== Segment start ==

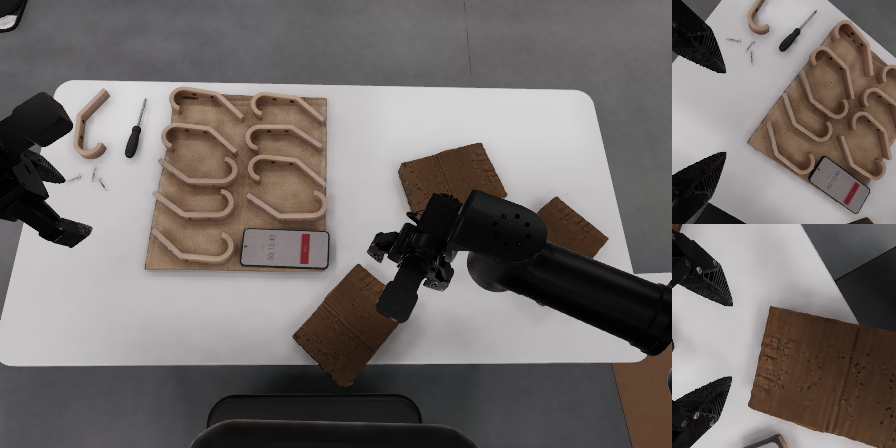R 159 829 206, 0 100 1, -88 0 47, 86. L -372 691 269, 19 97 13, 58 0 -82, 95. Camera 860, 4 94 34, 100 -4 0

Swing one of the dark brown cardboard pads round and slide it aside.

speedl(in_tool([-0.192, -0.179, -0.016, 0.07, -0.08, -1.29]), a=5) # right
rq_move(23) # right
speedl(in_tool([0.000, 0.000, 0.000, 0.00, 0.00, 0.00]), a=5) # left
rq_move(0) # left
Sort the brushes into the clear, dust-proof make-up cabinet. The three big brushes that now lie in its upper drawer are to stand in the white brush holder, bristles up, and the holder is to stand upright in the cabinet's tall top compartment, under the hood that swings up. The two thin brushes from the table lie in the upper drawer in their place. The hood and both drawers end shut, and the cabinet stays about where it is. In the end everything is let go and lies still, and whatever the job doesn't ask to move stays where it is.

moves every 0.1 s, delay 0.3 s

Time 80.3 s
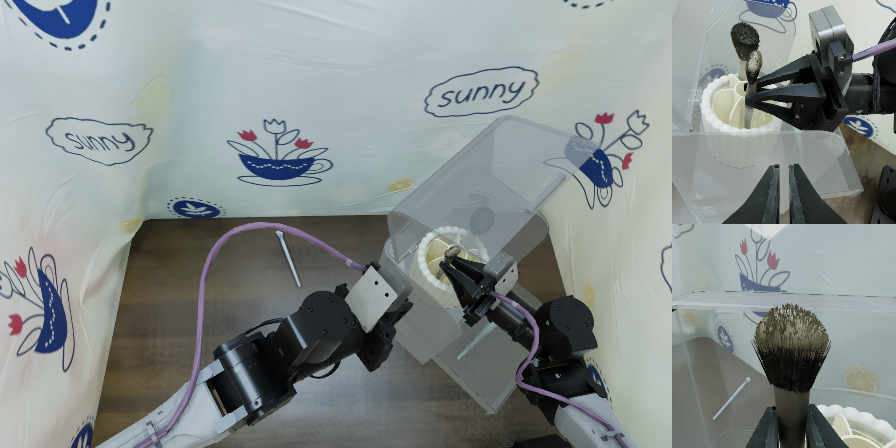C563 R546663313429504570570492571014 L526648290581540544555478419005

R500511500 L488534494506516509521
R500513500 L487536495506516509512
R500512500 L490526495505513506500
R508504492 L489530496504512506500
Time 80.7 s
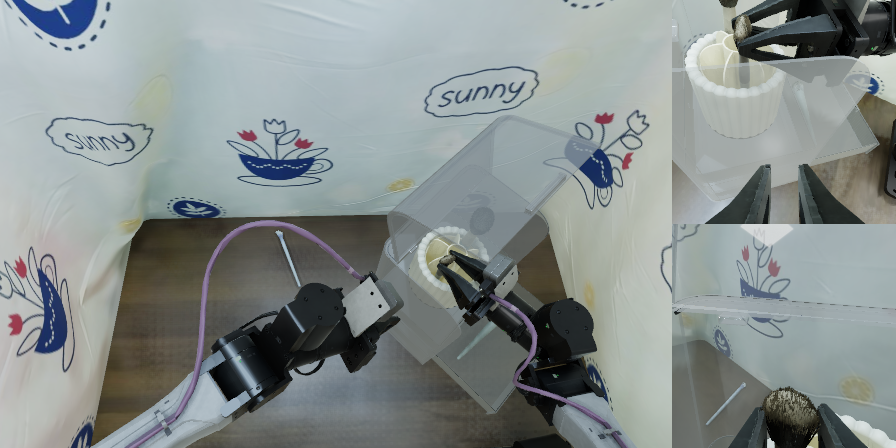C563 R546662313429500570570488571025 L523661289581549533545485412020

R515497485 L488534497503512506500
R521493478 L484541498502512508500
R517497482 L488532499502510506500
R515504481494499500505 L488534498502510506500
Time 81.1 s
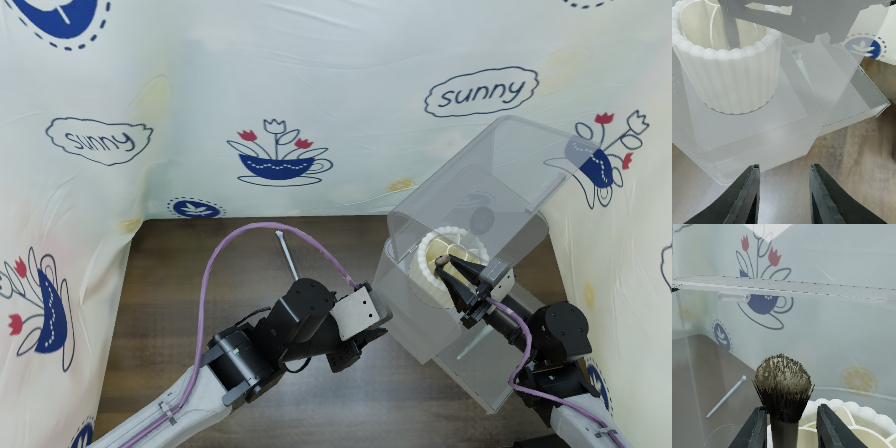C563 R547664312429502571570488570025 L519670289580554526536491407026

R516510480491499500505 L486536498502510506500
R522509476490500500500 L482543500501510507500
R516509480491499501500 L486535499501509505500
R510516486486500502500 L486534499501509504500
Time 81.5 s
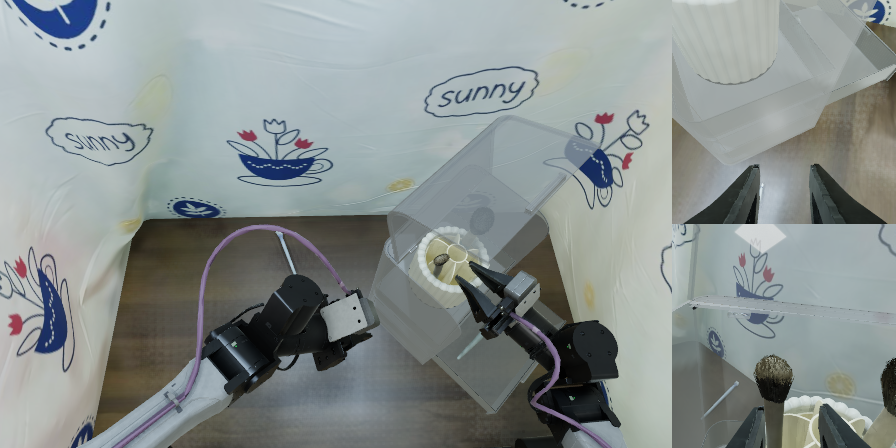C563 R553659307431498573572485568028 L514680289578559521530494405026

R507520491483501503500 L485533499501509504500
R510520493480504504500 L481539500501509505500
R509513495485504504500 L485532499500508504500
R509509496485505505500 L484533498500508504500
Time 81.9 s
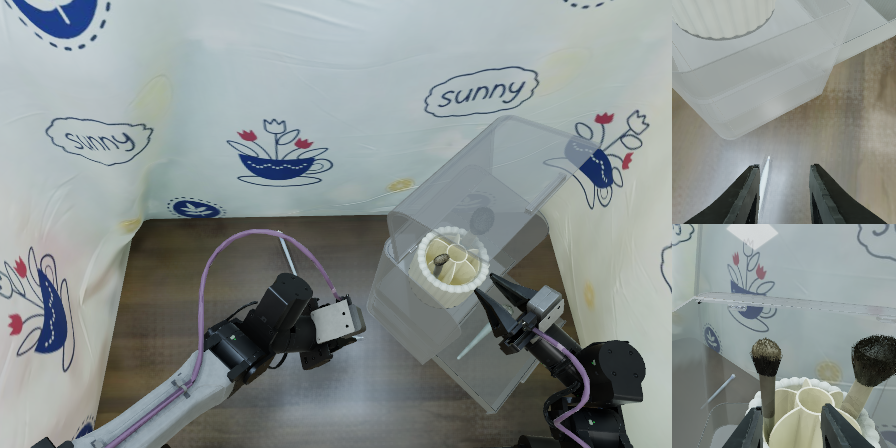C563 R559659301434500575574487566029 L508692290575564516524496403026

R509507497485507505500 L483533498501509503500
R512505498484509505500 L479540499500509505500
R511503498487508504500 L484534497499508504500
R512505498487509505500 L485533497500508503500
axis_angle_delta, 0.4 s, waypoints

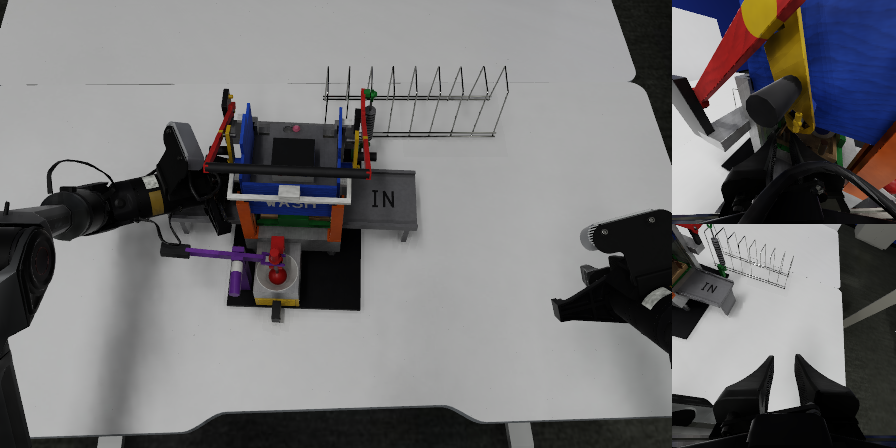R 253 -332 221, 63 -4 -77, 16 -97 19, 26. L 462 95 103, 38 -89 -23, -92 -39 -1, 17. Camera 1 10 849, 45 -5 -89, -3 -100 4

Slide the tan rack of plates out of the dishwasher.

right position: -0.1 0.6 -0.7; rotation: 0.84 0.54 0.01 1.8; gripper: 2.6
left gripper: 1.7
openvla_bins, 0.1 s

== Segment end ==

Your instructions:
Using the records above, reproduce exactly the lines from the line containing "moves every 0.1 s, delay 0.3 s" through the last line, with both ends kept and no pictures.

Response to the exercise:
moves every 0.1 s, delay 0.3 s

Time 80.3 s
C563 R546663313429504570570492571014 L526648290581540544555478419005

R500511500 L488534494506516509521
R500513500 L487536495506516509512
R500512500 L490526495505513506500
R508504492 L489530496504512506500
Time 80.7 s
C563 R546662313429500570570488571025 L523661289581549533545485412020

R515497485 L488534497503512506500
R521493478 L484541498502512508500
R517497482 L488532499502510506500
R515504481494499500505 L488534498502510506500
Time 81.1 s
C563 R547664312429502571570488570025 L519670289580554526536491407026

R516510480491499500505 L486536498502510506500
R522509476490500500500 L482543500501510507500
R516509480491499501500 L486535499501509505500
R510516486486500502500 L486534499501509504500
Time 81.5 s
C563 R553659307431498573572485568028 L514680289578559521530494405026

R507520491483501503500 L485533499501509504500
R510520493480504504500 L481539500501509505500
R509513495485504504500 L485532499500508504500
R509509496485505505500 L484533498500508504500
Time 81.9 s
C563 R559659301434500575574487566029 L508692290575564516524496403026

R509507497485507505500 L483533498501509503500
R512505498484509505500 L479540499500509505500
R511503498487508504500 L484534497499508504500
R512505498487509505500 L485533497500508503500
axis_angle_delta, 0.4 s, waypoints

R 253 -332 221, 63 -4 -77, 16 -97 19, 26. L 462 95 103, 38 -89 -23, -92 -39 -1, 17. Camera 1 10 849, 45 -5 -89, -3 -100 4

Slide the tan rack of plates out of the dishwasher.

right position: -0.1 0.6 -0.7; rotation: 0.84 0.54 0.01 1.8; gripper: 2.6
left gripper: 1.7
openvla_bins, 0.1 s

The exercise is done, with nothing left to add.